A cabeça de Lázaro estava a ponto de explodir, pensava em tanta coisa, sentia tanta coisa. O borbulho de pensamentos foi exterminado por um abraço. Que abraço! Nos braços de Carmen, Lázaro chorou. Não se precisa de sentido, quando se tem um abraço. Lázaro foi liberto: Carmen exorcizou sua alma de um demônio que, de alguma forma, ela parecia conhecer bem. Que demônio é esse, ninguém sabe ao certo, e agora, ninguém quer saber. Pelo menos, não Lázaro. 

Chegou um cliente ao caixa e Carmen foi atendê-lo. Lázaro colocou o cigarro no bolso e caminhou até a saída do bar. De lá, olhou para Carmen e os dois trocaram um sorriso, era um agradecimento mútuo. “Obrigado por ter me ouvido”, era o que a troca de olhares dizia. 

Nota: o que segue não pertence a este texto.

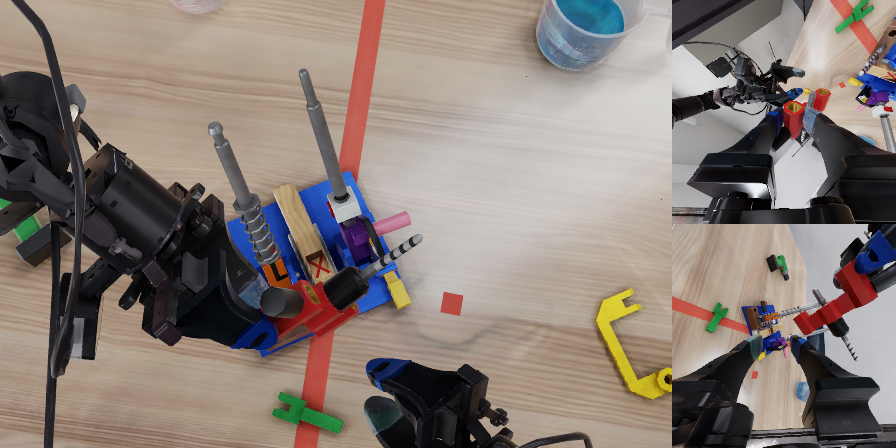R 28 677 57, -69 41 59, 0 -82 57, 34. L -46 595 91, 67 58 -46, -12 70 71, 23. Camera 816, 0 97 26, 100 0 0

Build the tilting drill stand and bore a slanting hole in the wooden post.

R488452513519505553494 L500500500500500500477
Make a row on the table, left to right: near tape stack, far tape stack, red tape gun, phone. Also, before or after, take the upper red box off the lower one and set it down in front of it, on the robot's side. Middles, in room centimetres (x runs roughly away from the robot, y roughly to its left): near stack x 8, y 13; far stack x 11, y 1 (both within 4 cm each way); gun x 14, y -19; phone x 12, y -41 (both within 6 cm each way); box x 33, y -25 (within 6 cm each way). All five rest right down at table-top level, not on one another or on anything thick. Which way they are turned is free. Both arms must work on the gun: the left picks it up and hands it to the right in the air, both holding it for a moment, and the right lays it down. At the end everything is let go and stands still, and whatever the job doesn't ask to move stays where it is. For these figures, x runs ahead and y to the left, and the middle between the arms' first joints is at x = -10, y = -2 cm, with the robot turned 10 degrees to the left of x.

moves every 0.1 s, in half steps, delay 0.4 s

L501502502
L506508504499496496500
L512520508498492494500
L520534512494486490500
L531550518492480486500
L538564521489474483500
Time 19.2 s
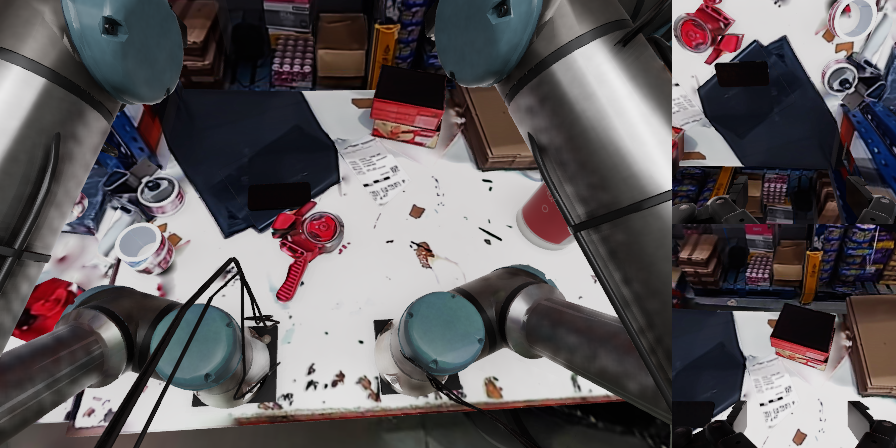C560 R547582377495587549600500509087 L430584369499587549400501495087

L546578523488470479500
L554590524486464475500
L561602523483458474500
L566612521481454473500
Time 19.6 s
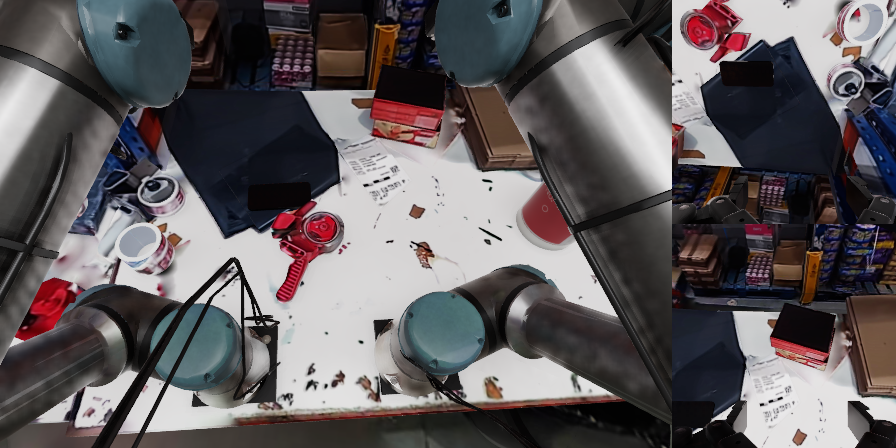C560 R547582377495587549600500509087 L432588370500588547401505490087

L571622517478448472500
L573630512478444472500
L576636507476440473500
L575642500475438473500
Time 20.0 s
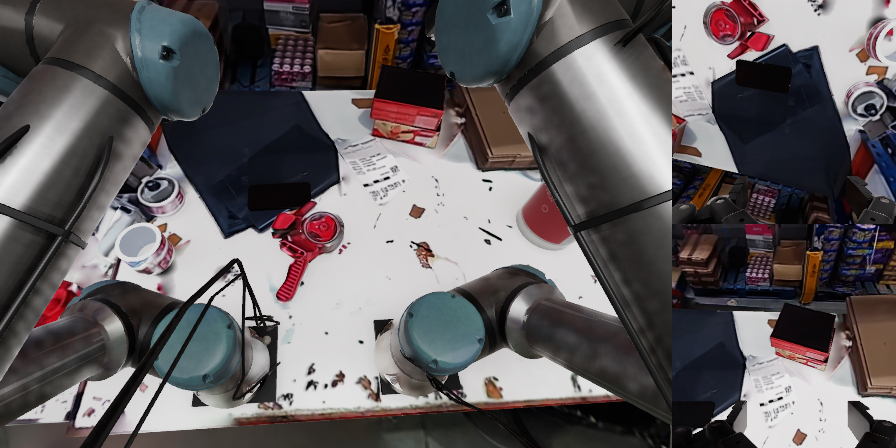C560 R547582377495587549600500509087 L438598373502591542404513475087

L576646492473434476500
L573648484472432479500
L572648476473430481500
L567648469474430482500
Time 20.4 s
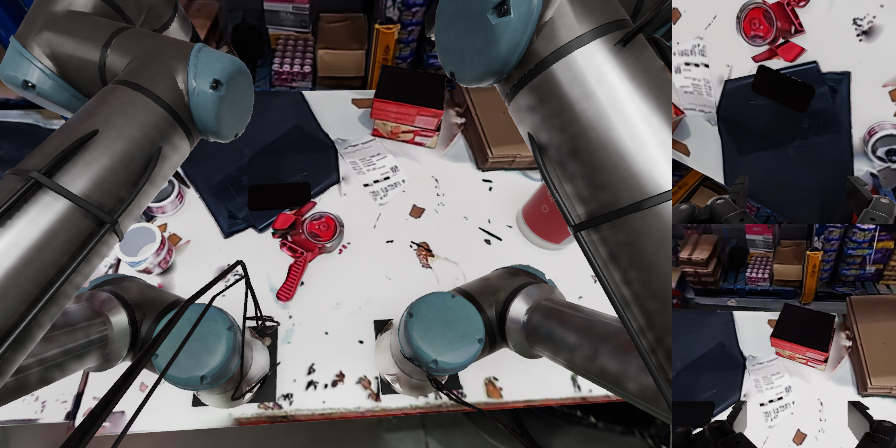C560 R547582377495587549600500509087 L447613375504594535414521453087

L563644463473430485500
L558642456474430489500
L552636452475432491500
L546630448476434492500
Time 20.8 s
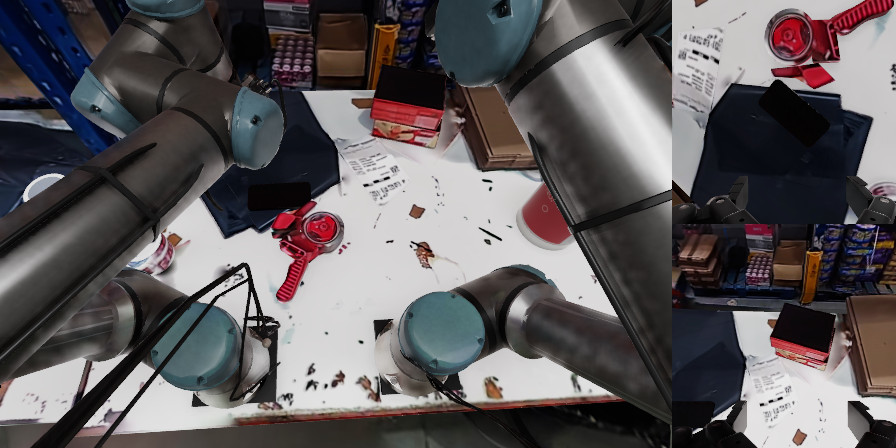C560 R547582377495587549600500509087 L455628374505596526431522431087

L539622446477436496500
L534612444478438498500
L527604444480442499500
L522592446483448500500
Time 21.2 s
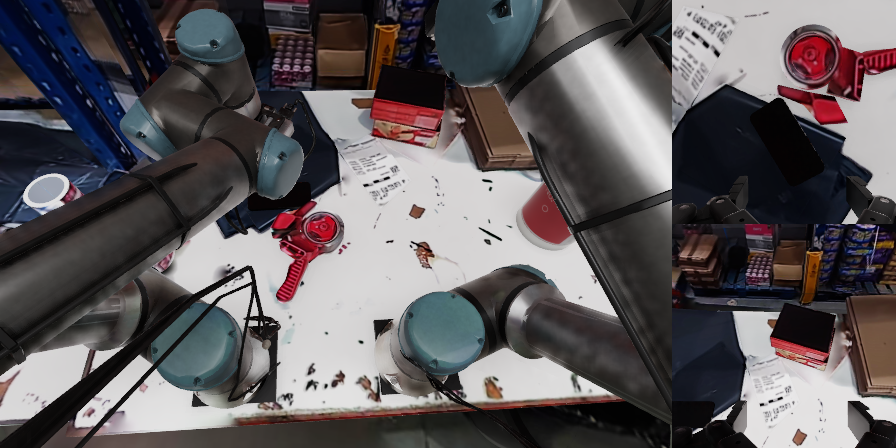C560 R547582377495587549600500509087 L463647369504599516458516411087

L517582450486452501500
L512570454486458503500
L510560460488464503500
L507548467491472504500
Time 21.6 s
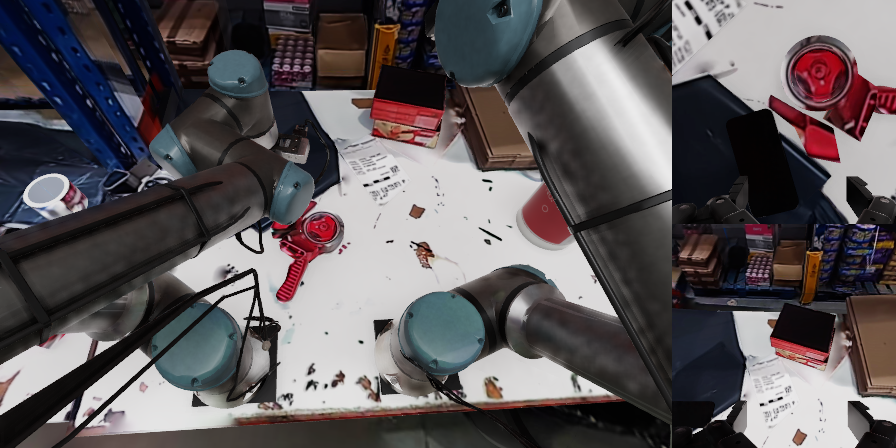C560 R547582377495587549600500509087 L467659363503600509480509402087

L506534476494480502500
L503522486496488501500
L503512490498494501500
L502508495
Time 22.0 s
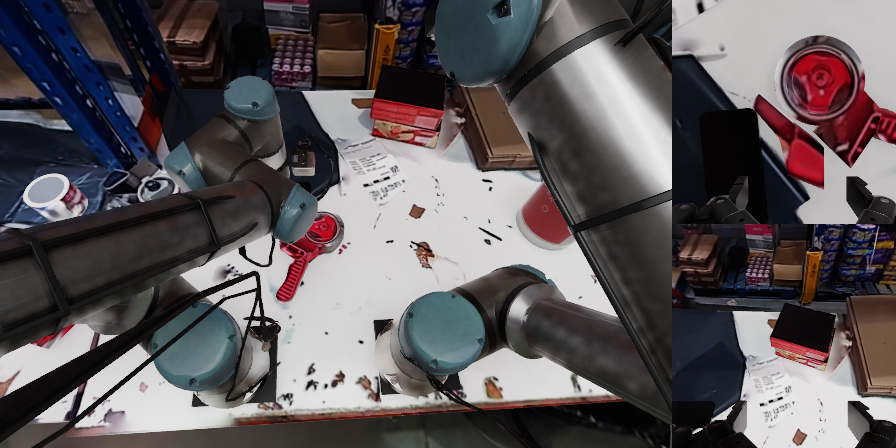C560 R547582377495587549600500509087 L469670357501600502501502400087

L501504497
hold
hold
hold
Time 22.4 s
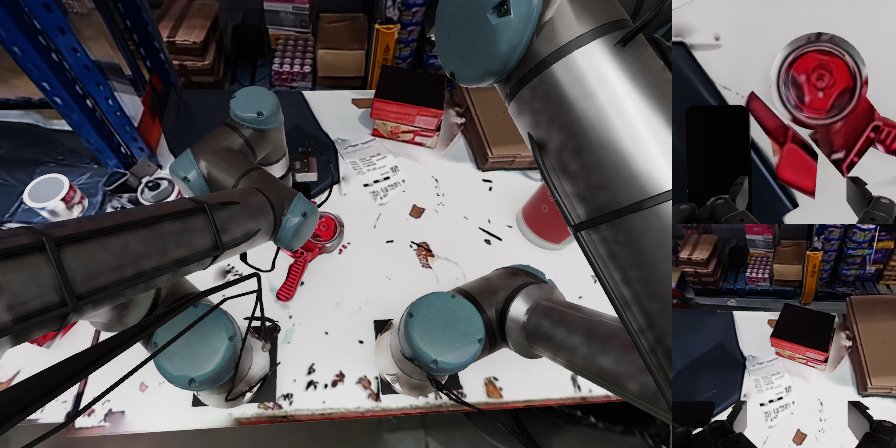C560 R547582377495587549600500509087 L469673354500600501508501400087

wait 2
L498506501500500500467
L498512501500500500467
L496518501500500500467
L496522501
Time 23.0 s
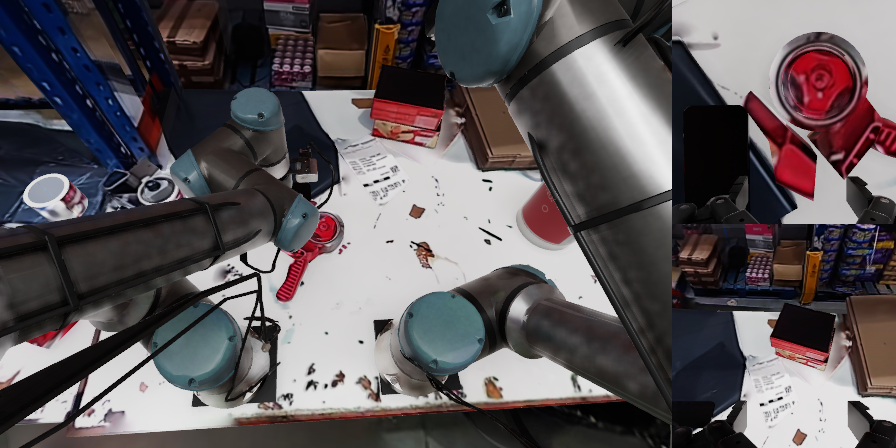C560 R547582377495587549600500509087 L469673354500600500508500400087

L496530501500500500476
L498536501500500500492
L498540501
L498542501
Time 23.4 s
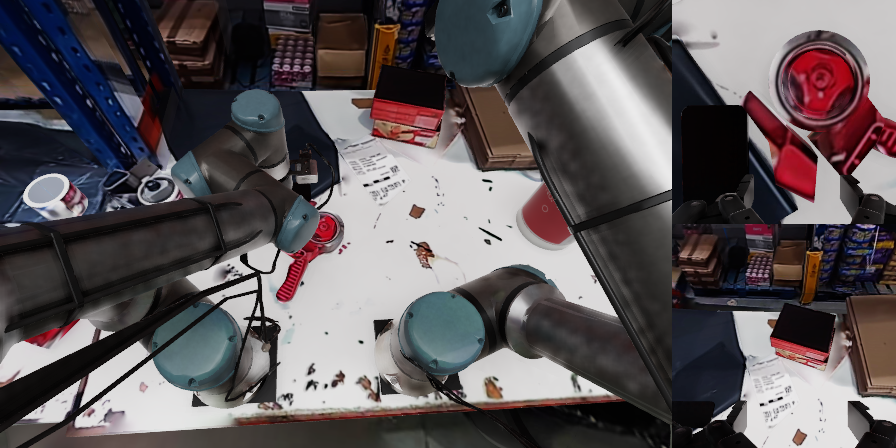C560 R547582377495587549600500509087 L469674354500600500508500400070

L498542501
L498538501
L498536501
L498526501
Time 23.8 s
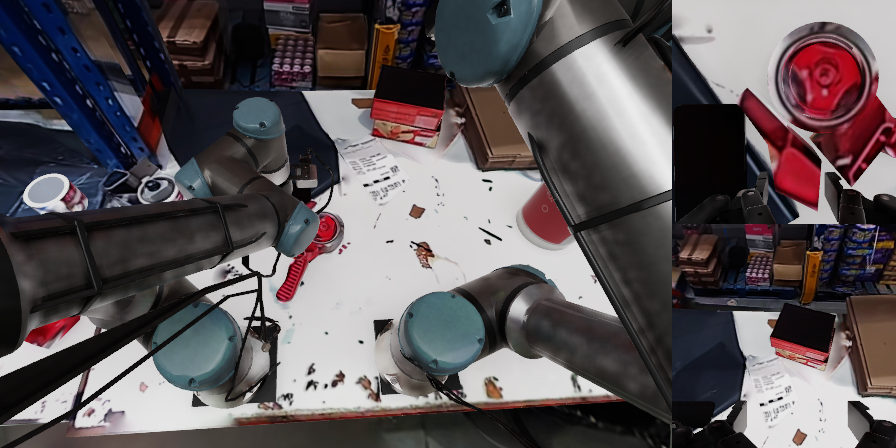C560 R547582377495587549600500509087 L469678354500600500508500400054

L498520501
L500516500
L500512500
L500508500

Deixando o bar e as pessoas que verbalizavam simultaneamente sem parar para trás, Lázaro caminhou de volta para casa carregando a sensação do abraço de Carmen. Nessa noite, criou outra certeza, talvez não tão inútil: não é uma injustiça a felicidade alheia, nem a sua infelicidade; não há motivo para se sentir vazio, quando não existe a necessidade de se preencher de sentidos. De agora em diante, Lázaro sabe que só precisa perder a paz mais vezes.